United States Connesson, Prokofiev, Strauss, Ravel, Saint-Saëns, Berlioz, Respighi: Vadim Repin (violin), Nicholas Angelich (piano), Philadelphia Orchestra / Stéphane Denève (conductor), Verizon Hall, Kimmel Center, Philadelphia, 20 & 28.4.2018. (BJ)
20 April
Connesson – Flammenschrift
Prokofiev – Violin Concerto No.1 in D major, Op.19
Strauss – Tod und Verklärung, Op.24
Ravel – La Valse
28 April
Berlioz – Overture, Le Carnaval romain, Op.9
Saint-Saëns – Piano Concerto No.5 in F major, Op.103, ‘Egyptian’
Connesson – E chiaro nella valle il fiume appare
Respighi – I pini di Roma
Charged with leading the Philadelphia Orchestra for two consecutive weeks, principal guest conductor Stéphane Denève presented a pair of programs that had the look of thematic programming. If they were thematic, however, they were far from being monothematic: there were at least three interwoven threads linking their constituent elements together in various combinations.
The works in the second half of the first program, for example, were characterized by a shared confrontation with death, explicit in the case of the Strauss, implicit in the Ravel, which, despite its basis in dance, must surely in the convulsive rhythms and aggressive dynamics of its final few minutes be understood as portraying the demise of a civilization. Then one could regard the combination of Roman Carnival, Pines of Rome, and the Leopardi quotation that supplies the title of the second Connesson piece as suggesting a central focus on Italy for the second program.
But it was perhaps Connesson’s appearance on both programs, together with the presence of Ravel, Berlioz, and Saint-Saëns, that spread a pervasively French atmosphere across these two agreeably diverse weeks, leaving only Prokofiev as an odd man out (unless the fact that his First Violin Concerto was premiered in Paris may be thought to qualify it somewhat fancifully for inclusion in the French grouping).
Maestro Denève, moreover, is also French. He is a dedicated champion of the music of Guillaume Connesson, who celebrated his 48th birthday a week after the second of these concerts. The program book contained a charming account of a collaboration between composer and conductor that has evolved beyond music to become a longstanding friendship. Flammenschrift and E chiaro nella valle il fiume appare are the second and third parts of a triptych whose first segment, Maslenitsa, Denève conducted here earlier in the season, and Connesson’s music is certainly good enough to justify Denève’s enthusiasm.
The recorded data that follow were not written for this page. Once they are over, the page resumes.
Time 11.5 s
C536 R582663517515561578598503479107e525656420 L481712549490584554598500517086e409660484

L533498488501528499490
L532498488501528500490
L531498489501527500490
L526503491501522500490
Relatively traditional in idiom it is not the kind of modern music to intimidate the typical Philadelphia Orchestra audience, and indeed it garnered a reception of considerable warmth at these concerts. The titles of the three pieces clearly harmonize with their character as tributes respectively to Russia, Germany, and Italy. Flammenschrift is prevailingly athletic music, with brisk rhythms that provide motive power without ever degenerating into excessive rigidity; E chiaro nella valle il fiume appare has passages in a similar vein, but its first principal theme is a quiet expanse of questingly lyrical string writing that I found both graceful and imaginative.
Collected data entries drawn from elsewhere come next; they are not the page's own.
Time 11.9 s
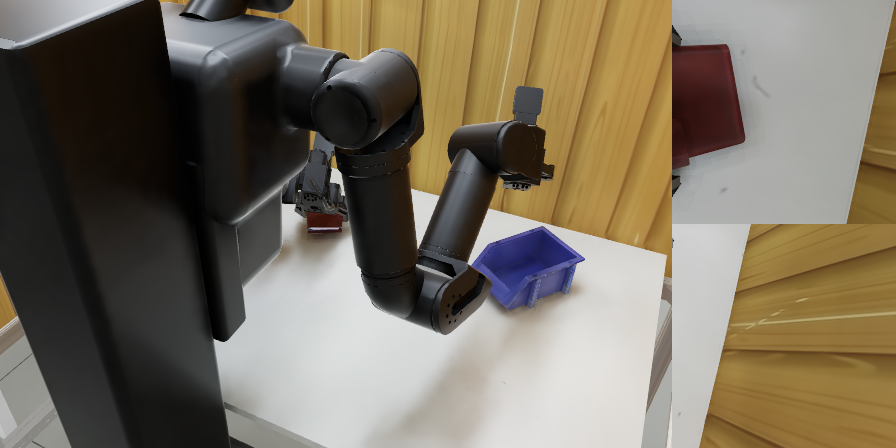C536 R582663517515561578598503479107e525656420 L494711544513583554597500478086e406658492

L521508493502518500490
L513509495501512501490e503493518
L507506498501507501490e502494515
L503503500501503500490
Connesson is a composer to watch, I think. The performances Denève drew from the orchestra, both in Connesson and in the other works on his programs, were consistently excellent. He seems to be a conductor that values crisp and clear sonorities over luxuriant warmth, but the crispness is never harsh. Textures were lucid, and the balance of instrumental lines and colors was managed with a sure hand. Vadim Repin, stepping in as soloist after pregnancy caused Hilary Hahn to withdraw, is a violinist I have long admired, and he played the Prokofiev concerto with beguilingly clean tone and immaculate technique. In the Saint-Saëns, Nicholas Angelich, whose performance of Schumann’s Piano Concerto in Seattle five years ago I disliked intensely, but this time his playing of Saint-Saëns me the pleasure of revising my opinion of a musician decidedly upwards. All right it wasn’t Richter, who made so-called ‘Egyptian’ concerto sound like a greater work than it is; but Angelich was much better attuned to the spirit of the composer than he had been with that of Schumann, and he tossed of the twiddly bits with notable aplomb.
Altogether, then, Denève’s two-week residency was as enjoyable as it was thought-provoking. I look forward to hearing more such programs under his direction in coming seasons.